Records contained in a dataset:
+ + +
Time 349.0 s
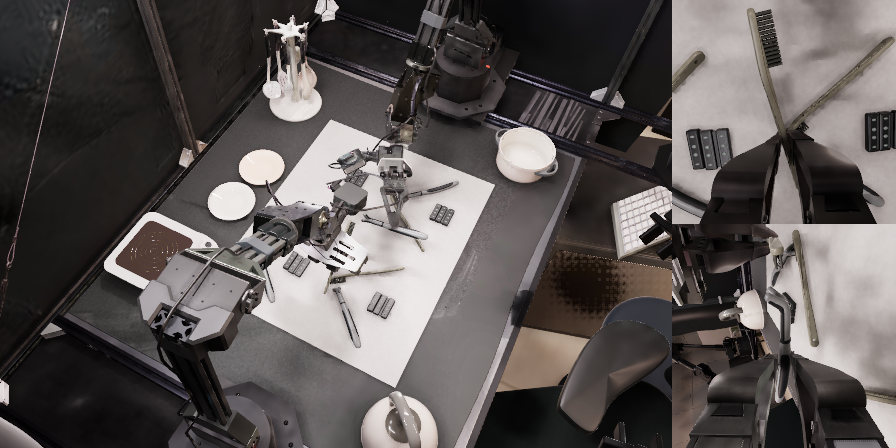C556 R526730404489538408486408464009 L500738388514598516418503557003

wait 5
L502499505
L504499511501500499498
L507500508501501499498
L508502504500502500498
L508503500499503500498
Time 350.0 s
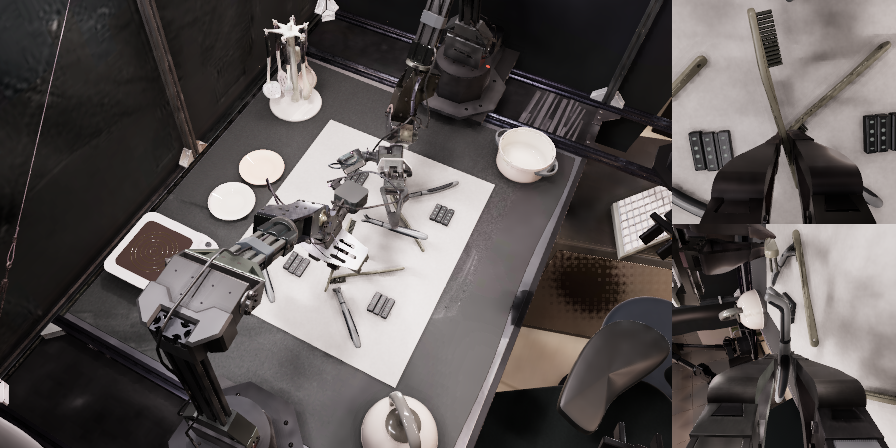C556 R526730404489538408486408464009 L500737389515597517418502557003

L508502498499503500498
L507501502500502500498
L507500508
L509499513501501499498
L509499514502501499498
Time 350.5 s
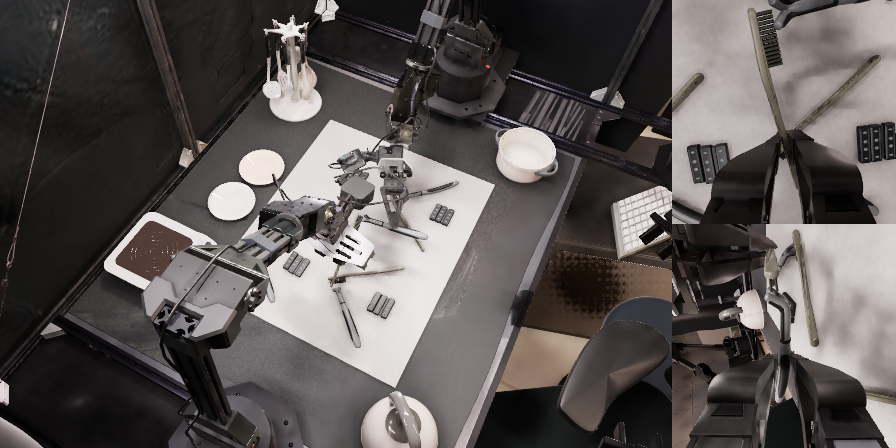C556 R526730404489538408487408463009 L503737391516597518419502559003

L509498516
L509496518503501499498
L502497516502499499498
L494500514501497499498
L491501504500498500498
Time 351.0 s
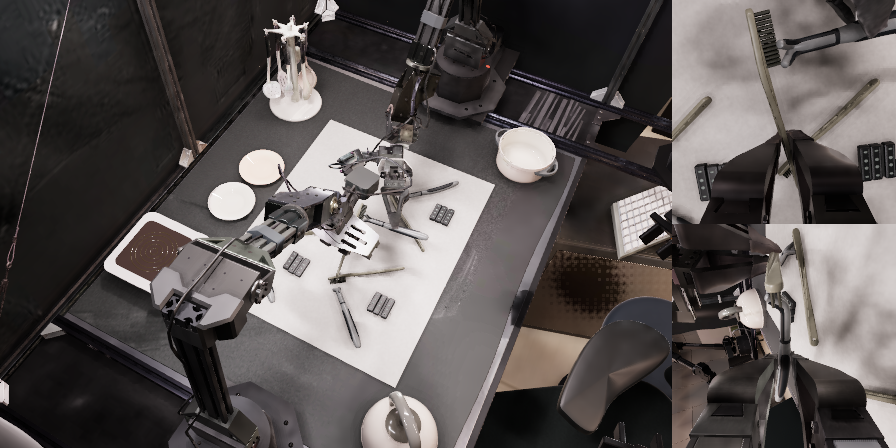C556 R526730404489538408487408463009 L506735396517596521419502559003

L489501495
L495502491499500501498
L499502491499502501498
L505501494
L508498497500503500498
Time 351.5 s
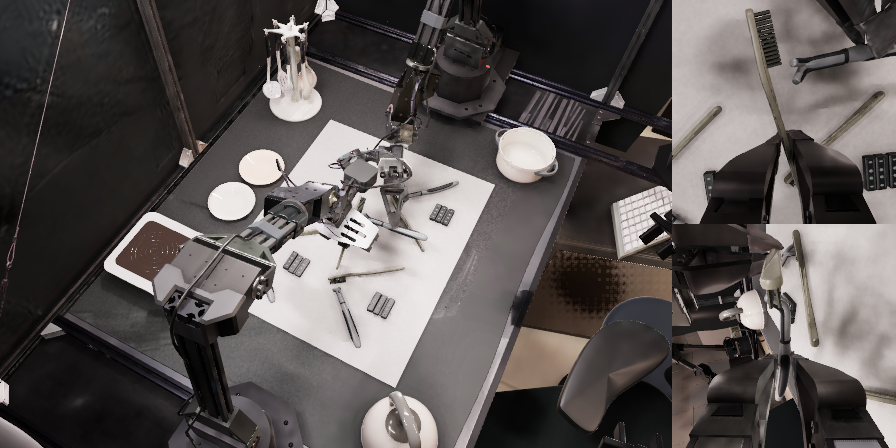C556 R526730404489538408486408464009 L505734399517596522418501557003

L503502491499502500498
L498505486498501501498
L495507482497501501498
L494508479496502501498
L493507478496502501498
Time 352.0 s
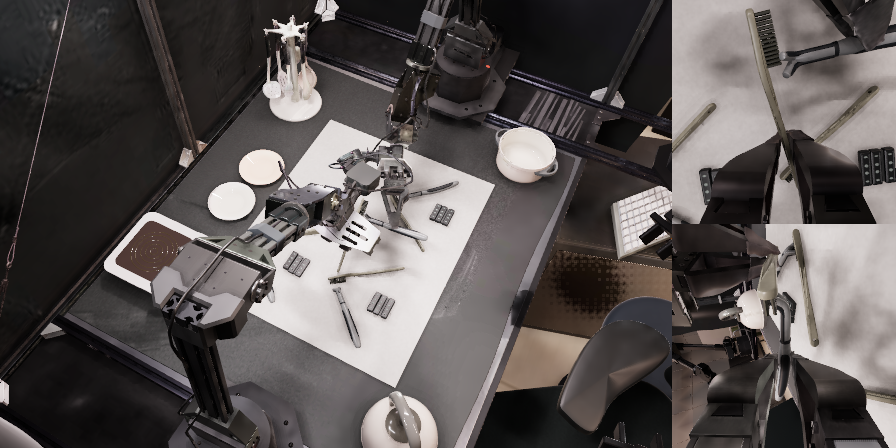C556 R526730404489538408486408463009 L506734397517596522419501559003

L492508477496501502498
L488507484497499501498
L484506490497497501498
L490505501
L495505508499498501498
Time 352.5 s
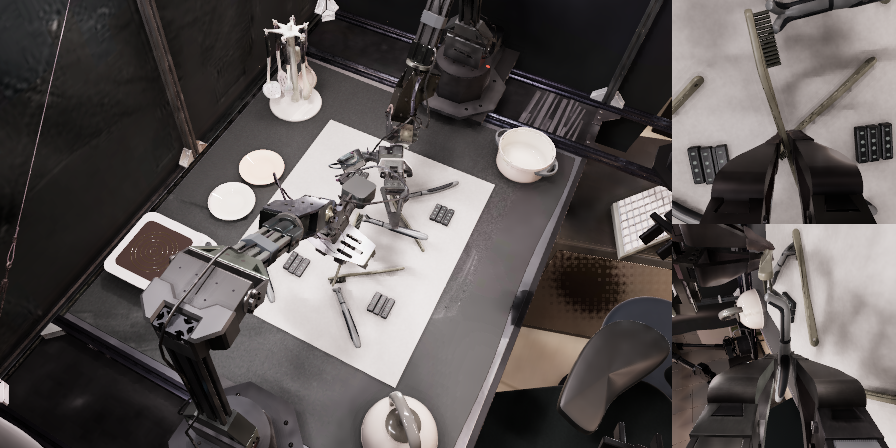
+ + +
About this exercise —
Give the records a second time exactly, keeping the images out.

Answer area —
Time 349.0 s
C556 R526730404489538408486408464009 L500738388514598516418503557003

wait 5
L502499505
L504499511501500499498
L507500508501501499498
L508502504500502500498
L508503500499503500498
Time 350.0 s
C556 R526730404489538408486408464009 L500737389515597517418502557003

L508502498499503500498
L507501502500502500498
L507500508
L509499513501501499498
L509499514502501499498
Time 350.5 s
C556 R526730404489538408487408463009 L503737391516597518419502559003

L509498516
L509496518503501499498
L502497516502499499498
L494500514501497499498
L491501504500498500498
Time 351.0 s
C556 R526730404489538408487408463009 L506735396517596521419502559003

L489501495
L495502491499500501498
L499502491499502501498
L505501494
L508498497500503500498
Time 351.5 s
C556 R526730404489538408486408464009 L505734399517596522418501557003

L503502491499502500498
L498505486498501501498
L495507482497501501498
L494508479496502501498
L493507478496502501498
Time 352.0 s
C556 R526730404489538408486408463009 L506734397517596522419501559003

L492508477496501502498
L488507484497499501498
L484506490497497501498
L490505501
L495505508499498501498
Time 352.5 s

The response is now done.